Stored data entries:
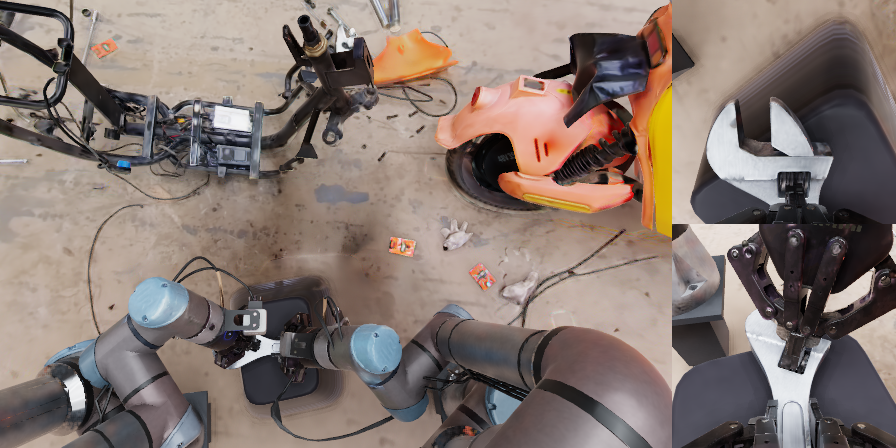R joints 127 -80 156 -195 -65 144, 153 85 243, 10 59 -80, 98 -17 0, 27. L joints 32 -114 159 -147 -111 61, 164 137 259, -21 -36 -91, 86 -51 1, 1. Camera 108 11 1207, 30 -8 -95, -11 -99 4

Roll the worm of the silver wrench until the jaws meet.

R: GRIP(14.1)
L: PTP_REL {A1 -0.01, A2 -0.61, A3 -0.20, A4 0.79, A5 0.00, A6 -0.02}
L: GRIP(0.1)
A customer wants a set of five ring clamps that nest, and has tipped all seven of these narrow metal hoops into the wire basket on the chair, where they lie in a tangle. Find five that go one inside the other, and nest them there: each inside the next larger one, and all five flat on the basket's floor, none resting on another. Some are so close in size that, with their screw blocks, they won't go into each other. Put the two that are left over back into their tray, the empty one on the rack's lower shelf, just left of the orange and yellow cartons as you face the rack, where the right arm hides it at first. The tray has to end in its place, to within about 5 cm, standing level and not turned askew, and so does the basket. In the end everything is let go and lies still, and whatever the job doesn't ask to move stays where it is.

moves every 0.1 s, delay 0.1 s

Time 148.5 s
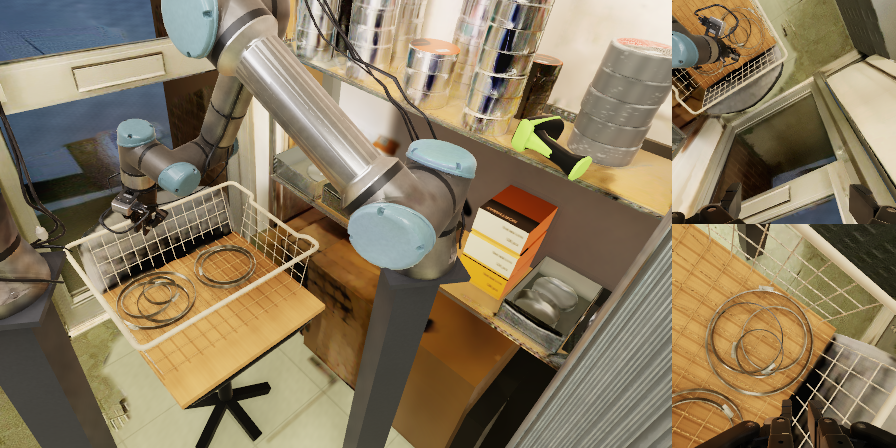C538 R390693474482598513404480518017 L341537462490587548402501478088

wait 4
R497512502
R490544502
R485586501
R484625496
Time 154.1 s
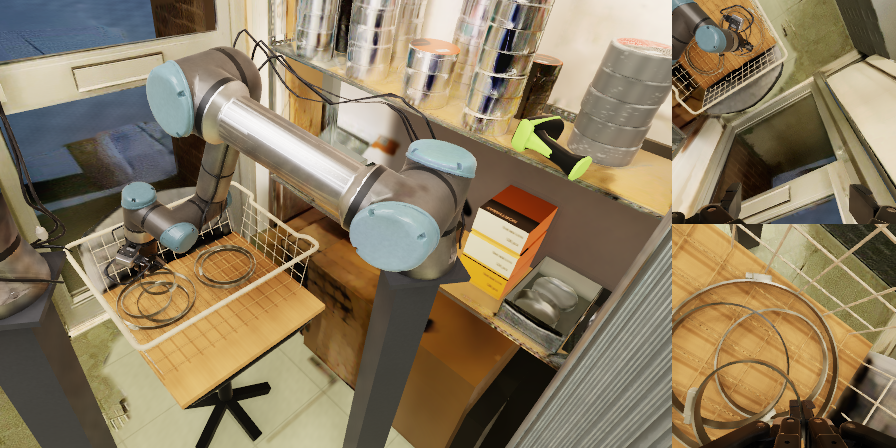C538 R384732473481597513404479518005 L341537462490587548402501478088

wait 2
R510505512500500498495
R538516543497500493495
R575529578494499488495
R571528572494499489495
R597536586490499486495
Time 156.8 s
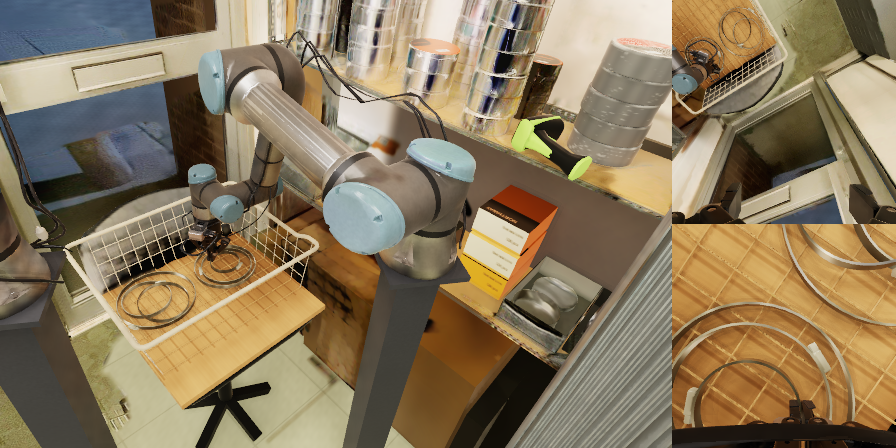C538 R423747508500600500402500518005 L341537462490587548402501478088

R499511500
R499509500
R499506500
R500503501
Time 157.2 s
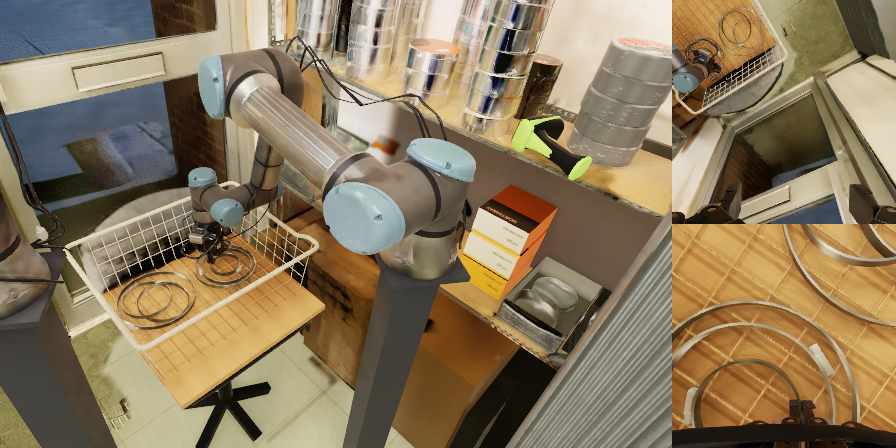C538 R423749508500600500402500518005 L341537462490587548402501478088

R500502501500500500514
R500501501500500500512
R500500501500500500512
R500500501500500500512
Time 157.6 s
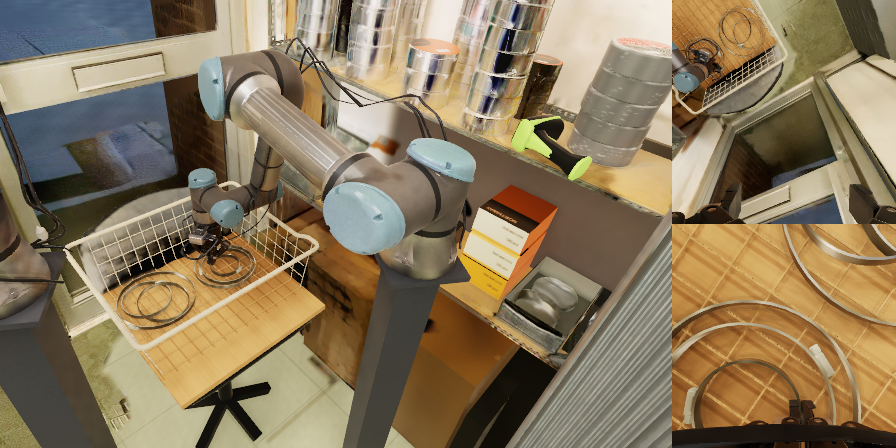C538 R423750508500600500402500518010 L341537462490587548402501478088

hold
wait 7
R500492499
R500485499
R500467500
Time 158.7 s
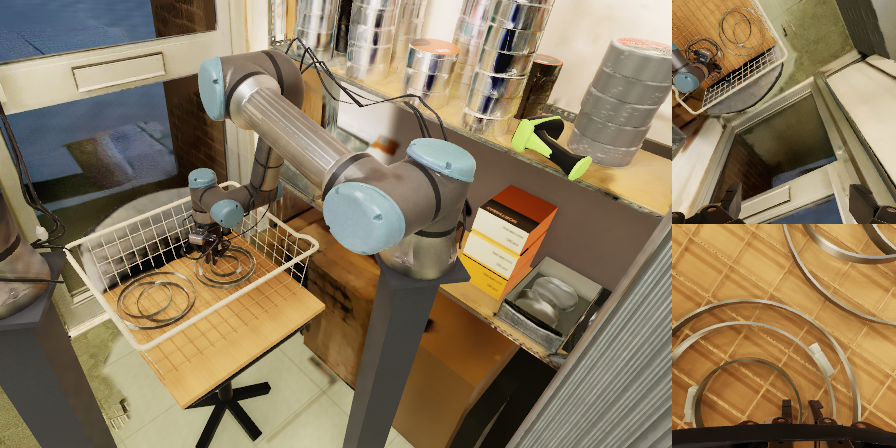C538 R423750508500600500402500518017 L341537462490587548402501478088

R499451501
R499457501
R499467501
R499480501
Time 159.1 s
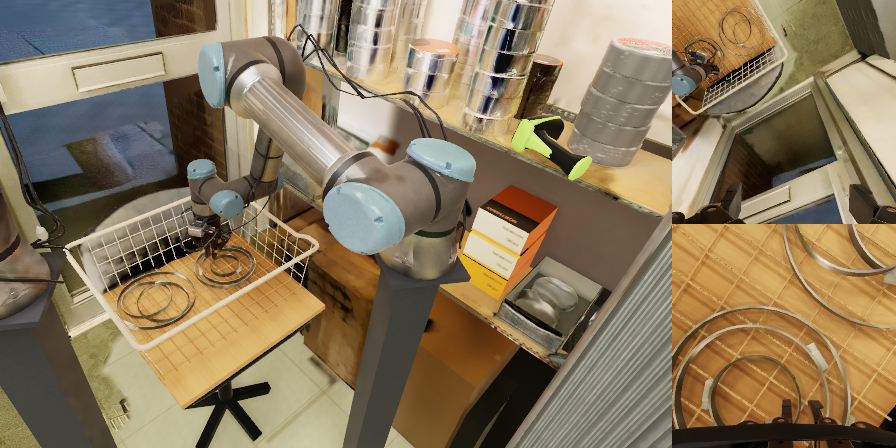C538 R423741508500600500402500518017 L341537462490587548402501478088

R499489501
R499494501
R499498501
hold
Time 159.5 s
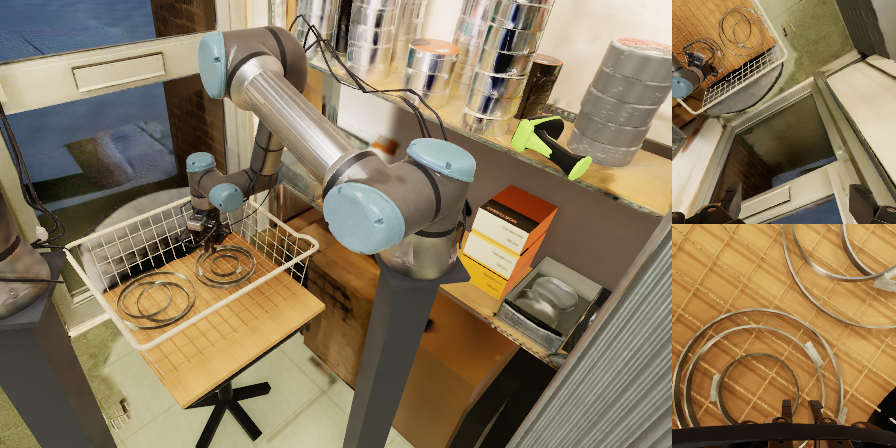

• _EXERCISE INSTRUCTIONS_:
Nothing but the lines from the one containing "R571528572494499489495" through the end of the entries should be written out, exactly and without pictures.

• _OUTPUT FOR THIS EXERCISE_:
R571528572494499489495
R597536586490499486495
Time 156.8 s
C538 R423747508500600500402500518005 L341537462490587548402501478088

R499511500
R499509500
R499506500
R500503501
Time 157.2 s
C538 R423749508500600500402500518005 L341537462490587548402501478088

R500502501500500500514
R500501501500500500512
R500500501500500500512
R500500501500500500512
Time 157.6 s
C538 R423750508500600500402500518010 L341537462490587548402501478088

hold
wait 7
R500492499
R500485499
R500467500
Time 158.7 s
C538 R423750508500600500402500518017 L341537462490587548402501478088

R499451501
R499457501
R499467501
R499480501
Time 159.1 s
C538 R423741508500600500402500518017 L341537462490587548402501478088

R499489501
R499494501
R499498501
hold
Time 159.5 s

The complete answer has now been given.